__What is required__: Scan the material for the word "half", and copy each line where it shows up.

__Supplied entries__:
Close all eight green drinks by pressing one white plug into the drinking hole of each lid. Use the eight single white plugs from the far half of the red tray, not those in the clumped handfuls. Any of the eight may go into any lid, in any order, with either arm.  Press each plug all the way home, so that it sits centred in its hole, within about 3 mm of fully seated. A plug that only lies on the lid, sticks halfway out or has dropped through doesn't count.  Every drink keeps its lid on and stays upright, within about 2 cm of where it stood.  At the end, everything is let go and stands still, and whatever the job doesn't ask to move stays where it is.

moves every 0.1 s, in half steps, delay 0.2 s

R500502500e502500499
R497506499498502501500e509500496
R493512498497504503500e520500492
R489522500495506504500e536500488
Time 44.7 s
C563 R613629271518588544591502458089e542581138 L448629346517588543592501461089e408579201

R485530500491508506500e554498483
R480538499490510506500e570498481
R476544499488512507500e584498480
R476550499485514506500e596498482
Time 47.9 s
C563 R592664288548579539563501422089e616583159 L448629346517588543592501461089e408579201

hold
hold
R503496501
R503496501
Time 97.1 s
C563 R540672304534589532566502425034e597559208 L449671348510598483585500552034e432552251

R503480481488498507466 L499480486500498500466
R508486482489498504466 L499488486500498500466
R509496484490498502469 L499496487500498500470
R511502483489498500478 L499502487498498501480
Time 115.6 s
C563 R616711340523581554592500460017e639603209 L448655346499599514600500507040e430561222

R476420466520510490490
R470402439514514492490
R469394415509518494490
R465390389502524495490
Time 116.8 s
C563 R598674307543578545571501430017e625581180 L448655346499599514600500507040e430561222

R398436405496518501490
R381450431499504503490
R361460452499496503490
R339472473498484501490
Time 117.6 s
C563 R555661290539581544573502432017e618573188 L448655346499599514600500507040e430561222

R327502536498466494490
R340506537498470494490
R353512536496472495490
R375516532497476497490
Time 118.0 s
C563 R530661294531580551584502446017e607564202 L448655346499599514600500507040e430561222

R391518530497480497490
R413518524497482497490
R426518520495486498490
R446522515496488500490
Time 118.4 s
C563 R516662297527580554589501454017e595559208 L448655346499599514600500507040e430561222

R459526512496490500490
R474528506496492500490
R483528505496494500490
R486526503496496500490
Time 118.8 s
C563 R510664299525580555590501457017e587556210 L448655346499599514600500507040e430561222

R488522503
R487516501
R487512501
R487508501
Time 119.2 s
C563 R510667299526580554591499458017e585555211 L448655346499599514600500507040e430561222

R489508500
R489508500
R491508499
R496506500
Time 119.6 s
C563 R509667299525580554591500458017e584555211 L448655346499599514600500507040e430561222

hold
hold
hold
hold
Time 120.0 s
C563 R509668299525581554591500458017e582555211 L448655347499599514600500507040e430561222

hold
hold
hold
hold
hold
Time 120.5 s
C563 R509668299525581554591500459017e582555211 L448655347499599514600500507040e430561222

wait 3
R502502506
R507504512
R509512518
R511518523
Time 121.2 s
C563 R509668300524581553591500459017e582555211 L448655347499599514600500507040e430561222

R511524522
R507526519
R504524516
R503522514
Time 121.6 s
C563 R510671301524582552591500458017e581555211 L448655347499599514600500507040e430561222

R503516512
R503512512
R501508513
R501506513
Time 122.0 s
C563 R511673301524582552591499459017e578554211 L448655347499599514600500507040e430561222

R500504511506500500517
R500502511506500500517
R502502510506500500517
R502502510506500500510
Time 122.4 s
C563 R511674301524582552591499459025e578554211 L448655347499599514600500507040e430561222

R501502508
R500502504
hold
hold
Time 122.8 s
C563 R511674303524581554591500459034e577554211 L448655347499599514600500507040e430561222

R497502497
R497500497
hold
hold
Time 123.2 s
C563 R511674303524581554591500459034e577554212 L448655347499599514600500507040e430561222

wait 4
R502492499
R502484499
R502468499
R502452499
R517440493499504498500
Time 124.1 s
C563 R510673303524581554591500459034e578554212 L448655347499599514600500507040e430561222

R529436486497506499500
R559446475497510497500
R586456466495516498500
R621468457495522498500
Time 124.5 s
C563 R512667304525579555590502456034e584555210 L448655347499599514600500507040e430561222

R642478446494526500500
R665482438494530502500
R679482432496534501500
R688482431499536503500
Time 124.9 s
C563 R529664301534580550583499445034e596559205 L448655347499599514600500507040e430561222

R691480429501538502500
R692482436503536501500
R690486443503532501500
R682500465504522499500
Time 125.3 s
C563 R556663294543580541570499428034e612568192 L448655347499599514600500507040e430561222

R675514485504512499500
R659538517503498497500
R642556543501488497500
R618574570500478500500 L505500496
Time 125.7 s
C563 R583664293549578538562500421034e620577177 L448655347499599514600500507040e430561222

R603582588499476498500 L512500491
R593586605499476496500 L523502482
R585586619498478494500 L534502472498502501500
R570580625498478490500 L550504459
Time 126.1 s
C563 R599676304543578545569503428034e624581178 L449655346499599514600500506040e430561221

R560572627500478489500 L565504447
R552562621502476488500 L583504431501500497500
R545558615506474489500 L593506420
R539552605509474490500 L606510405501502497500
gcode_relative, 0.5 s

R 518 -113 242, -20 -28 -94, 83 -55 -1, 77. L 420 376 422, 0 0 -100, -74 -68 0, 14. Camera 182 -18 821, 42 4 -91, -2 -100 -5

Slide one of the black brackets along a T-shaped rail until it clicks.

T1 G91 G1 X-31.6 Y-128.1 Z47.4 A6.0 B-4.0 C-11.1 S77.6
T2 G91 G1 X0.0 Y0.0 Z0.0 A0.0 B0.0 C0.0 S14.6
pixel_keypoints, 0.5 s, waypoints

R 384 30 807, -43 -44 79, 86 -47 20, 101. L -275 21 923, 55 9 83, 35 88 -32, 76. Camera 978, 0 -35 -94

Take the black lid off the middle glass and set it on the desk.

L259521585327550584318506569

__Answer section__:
Close all eight green drinks by pressing one white plug into the drinking hole of each lid. Use the eight single white plugs from the far half of the red tray, not those in the clumped handfuls. Any of the eight may go into any lid, in any order, with either arm.  Press each plug all the way home, so that it sits centred in its hole, within about 3 mm of fully seated. A plug that only lies on the lid, sticks halfway out or has dropped through doesn't count.  Every drink keeps its lid on and stays upright, within about 2 cm of where it stood.  At the end, everything is let go and stands still, and whatever the job doesn't ask to move stays where it is.
moves every 0.1 s, in half steps, delay 0.2 s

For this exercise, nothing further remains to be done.